Call the surface [tex]S[/tex]; then the area of [tex]S[/tex] is given by the surface integral
[tex]\displaystyle\iint_S\mathrm d\mathbf S[/tex]
Parameterize the surface by
[tex]\mathbf r(u,v)=\begin{cases}x(u,v)=u\cos v\\y(u,v)=u\sin v\\z(u,v)=u^2\cos^2v-u^2\sin^2v=u^2\cos2v\end{cases}[/tex]
with [tex]2\le u\le4[/tex] and [tex]0\le v\le2\pi[/tex]. The surface element is given by
[tex]\mathrm d\mathbf S=\|\mathbf r_u\times\mathbf r_v\|\,\mathrm du\,\mathrm dv[/tex]
[tex]\mathrm d\mathbf S=u\sqrt{1+4u^2}\,\mathrm du\,\mathrm dv[/tex]
So the area is
[tex]\displaystyle\iint_S\mathrm d\mathbf S=\int_{v=0}^{v=2\pi}\int_{u=2}^{u=4}u\sqrt{1+4u^2}\,\mathrm du\,\mathrm dv[/tex]
[tex]=\displaystyle2\pi\int_{w=17}^{w=65}\sqrt w\,\frac{\mathrm dw}8[/tex]

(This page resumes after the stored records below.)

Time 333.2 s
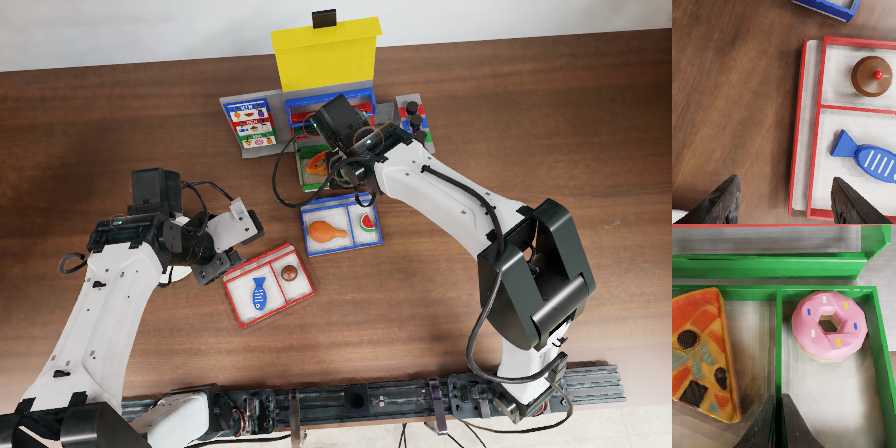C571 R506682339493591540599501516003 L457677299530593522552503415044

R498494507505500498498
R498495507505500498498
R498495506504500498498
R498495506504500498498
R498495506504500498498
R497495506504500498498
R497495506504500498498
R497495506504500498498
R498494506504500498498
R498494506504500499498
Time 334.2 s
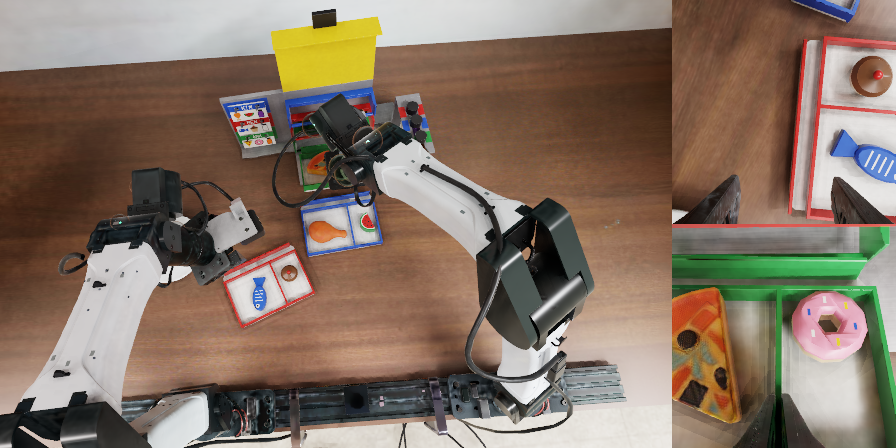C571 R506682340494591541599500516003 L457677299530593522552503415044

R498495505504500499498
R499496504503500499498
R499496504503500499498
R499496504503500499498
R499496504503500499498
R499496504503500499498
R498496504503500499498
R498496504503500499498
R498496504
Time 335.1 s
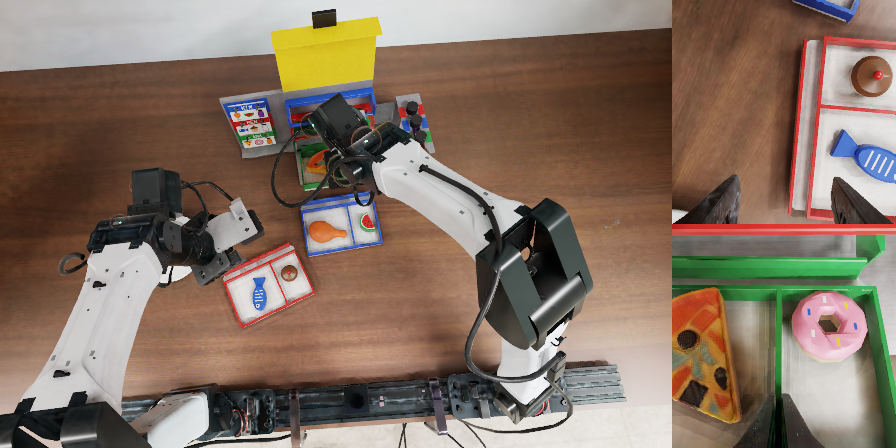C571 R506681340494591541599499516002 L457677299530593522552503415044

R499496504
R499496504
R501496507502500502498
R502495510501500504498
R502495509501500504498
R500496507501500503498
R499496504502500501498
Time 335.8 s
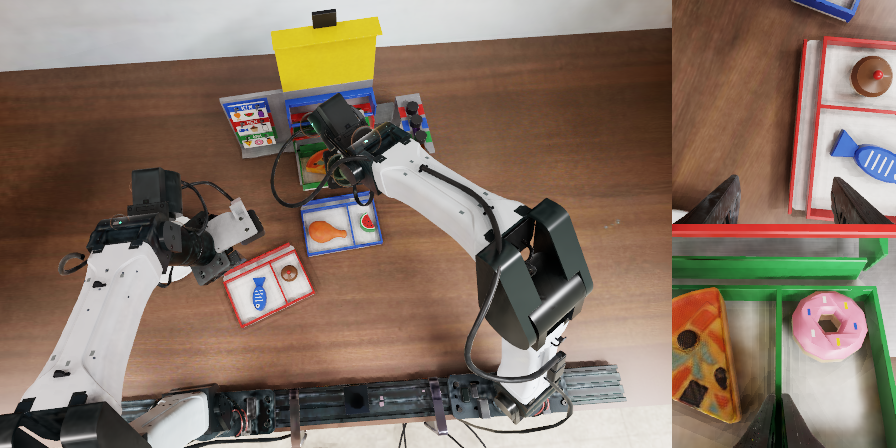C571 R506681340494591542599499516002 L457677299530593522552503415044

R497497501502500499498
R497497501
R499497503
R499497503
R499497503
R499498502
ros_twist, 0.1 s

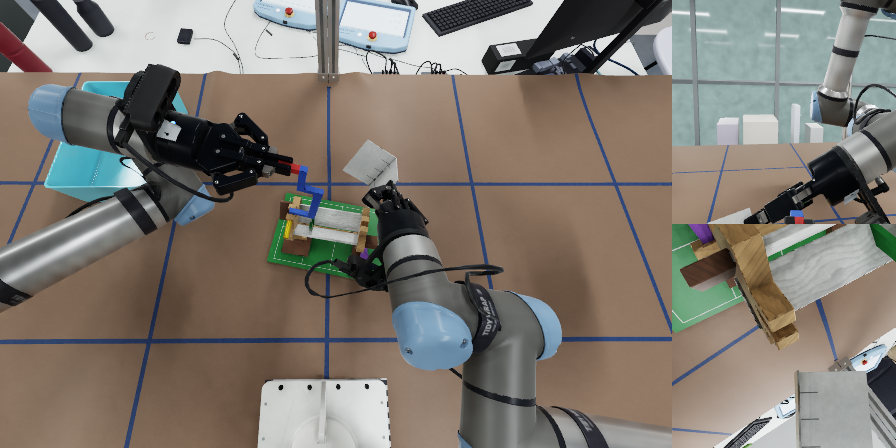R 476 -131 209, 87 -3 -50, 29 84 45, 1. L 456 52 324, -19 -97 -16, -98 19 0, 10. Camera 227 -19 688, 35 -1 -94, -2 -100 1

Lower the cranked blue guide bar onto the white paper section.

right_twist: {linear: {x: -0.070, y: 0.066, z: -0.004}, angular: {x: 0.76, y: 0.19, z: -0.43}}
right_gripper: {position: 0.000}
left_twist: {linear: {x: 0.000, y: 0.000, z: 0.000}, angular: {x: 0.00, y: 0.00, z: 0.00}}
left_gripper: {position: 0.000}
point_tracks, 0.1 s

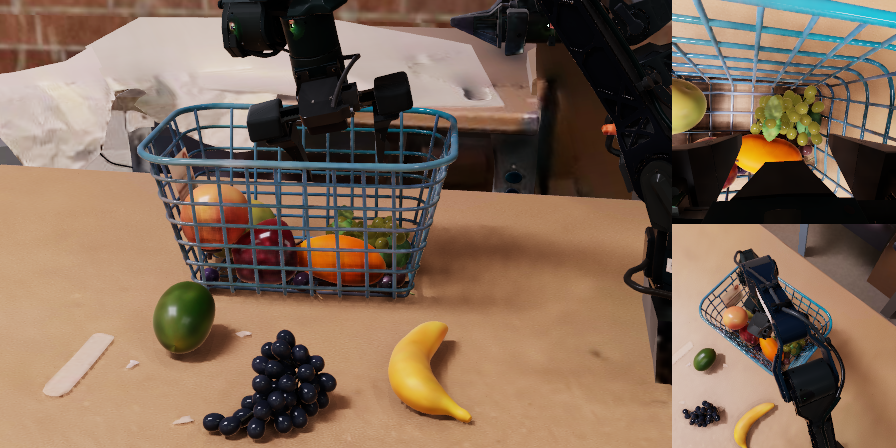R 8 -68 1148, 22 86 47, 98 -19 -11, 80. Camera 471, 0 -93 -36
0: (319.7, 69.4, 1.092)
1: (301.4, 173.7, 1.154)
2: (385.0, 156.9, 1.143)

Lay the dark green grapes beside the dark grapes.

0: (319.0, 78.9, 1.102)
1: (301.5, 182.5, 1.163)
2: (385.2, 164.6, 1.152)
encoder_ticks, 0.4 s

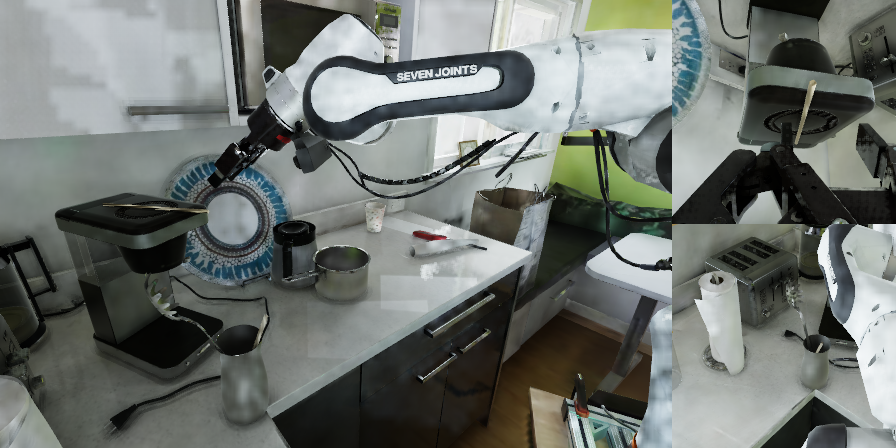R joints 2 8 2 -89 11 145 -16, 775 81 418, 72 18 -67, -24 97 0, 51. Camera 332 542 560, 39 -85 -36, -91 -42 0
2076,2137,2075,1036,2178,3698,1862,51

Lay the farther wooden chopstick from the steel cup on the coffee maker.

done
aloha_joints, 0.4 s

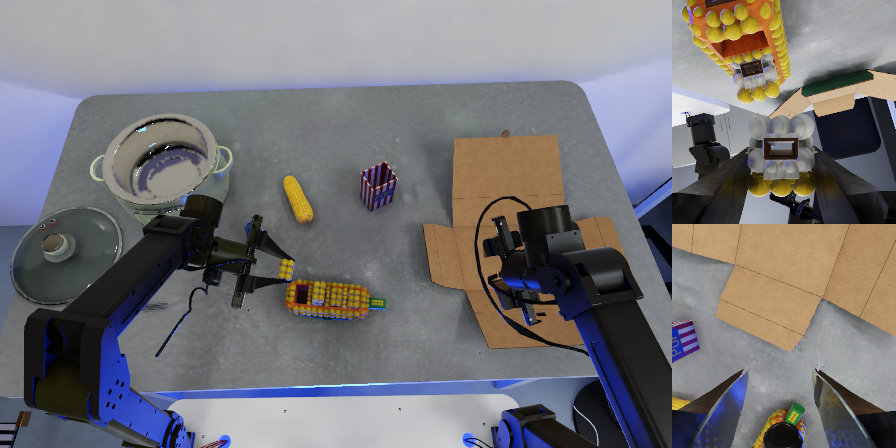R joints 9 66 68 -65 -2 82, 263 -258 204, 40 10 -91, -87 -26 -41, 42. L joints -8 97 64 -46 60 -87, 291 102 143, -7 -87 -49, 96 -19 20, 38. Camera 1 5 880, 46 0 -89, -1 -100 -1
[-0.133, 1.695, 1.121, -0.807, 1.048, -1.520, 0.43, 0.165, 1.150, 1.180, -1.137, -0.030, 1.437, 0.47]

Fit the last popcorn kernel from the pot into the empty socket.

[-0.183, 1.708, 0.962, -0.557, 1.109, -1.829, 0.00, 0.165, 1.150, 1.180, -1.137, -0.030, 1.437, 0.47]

where [tex]w=1+4u^2\implies\mathrm dw=8u\,\mathrm du[/tex]
[tex]=\displaystyle\frac\pi4\frac23w^{3/2}\bigg|_{w=17}^{w=65}[/tex]
[tex]=\dfrac\pi6\left(65^{3/2}-17^{3/2}\right)\approx237.69[/tex]